Virgin Orbit’s Boeing 747 launch aircraft (Cosmic Girl) has successfully dropped a dummy LauncherOne rocket from its wing, which the test taking place in air space above the Mojave Desert. The test rocket was dropped from tens of thousands of feet in the air. This is a very different approach to the traditional rocket, launched vertically from the ground. The Virgin solution is to launch rockets horizontally from high altitudes via aircraft. The company’s focus is now on launching a real rocket.
Virgin Orbit is a company within the Virgin Group which plans to provide launch services for small satellites. the company is a spin-off from Richard Branson’s Virgin Galactic.
The new test, where a rocket was dropped 35,000 feet, was declared a success by Chief Executive Dan Hart. Hart said of the “drop test”: “This was really the capstone of the flight test program. We’ve been trying gradually more and more complex missions. Today, everything just operated like clockwork.”
The LauncherOne test rocket was loaded with water and antifreeze to simulate the weight of fuel. The objective of the exercise was to determine how the rocket and plane behaved in the few seconds after release, and to see how the rocket fell.
LauncherOne is a two-stage air-launched vehicle that relies on Virgin-designed and built Newton RP-1/LOX liquid rocket engines. The rocket is 1.6 meters in diameter for the first stage and 1.3 meters for the second stage. The first stage runs on one NewtonThree engine (a 16 kilonewtons thrust engine), while the upper stage uses a NewtonFour engine (211 kilonewtons).

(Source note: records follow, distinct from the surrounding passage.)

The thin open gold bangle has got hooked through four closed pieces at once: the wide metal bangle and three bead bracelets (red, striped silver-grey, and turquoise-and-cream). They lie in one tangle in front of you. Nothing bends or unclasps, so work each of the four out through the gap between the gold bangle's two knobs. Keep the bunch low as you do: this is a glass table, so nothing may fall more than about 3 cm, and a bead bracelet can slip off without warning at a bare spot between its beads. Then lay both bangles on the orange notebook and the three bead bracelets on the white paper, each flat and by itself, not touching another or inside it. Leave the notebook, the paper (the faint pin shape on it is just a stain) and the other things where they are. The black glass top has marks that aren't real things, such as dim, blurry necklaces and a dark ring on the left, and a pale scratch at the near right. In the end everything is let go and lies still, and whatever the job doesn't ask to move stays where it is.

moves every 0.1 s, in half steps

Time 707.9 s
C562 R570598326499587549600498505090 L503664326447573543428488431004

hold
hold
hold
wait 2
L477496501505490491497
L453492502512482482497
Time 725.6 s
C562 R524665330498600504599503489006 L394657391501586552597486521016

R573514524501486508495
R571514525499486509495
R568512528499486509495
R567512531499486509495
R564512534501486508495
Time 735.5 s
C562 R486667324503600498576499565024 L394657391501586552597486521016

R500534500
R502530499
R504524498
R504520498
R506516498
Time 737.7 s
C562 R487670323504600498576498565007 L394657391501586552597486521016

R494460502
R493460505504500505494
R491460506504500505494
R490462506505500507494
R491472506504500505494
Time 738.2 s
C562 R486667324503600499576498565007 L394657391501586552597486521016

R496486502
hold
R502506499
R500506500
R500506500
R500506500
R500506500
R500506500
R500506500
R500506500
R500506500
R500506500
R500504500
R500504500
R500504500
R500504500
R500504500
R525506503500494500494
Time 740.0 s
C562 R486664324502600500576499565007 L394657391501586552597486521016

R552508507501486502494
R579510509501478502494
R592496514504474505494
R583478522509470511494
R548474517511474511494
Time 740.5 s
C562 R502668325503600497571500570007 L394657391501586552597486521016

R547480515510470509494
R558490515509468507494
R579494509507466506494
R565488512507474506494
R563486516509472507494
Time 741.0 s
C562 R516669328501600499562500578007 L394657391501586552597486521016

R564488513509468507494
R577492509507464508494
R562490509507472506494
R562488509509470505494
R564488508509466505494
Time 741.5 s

Virgin Orbit is racing to get ahead of rival firms Stratolaunch (which uses the same system as Virgin), Firefly and U.S.-New Zealand company Rocket Lab. Each innovator is looking at using smaller or non-traditional systems to get smaller satellites into orbit. Ahead of the pack appears to be Rocket Lab, which has completed six orbital launches to date. Where Virgin Orbit has an advantage is with its rocket being capable of hauling twice the weight of Rocket Lab’s own rocket.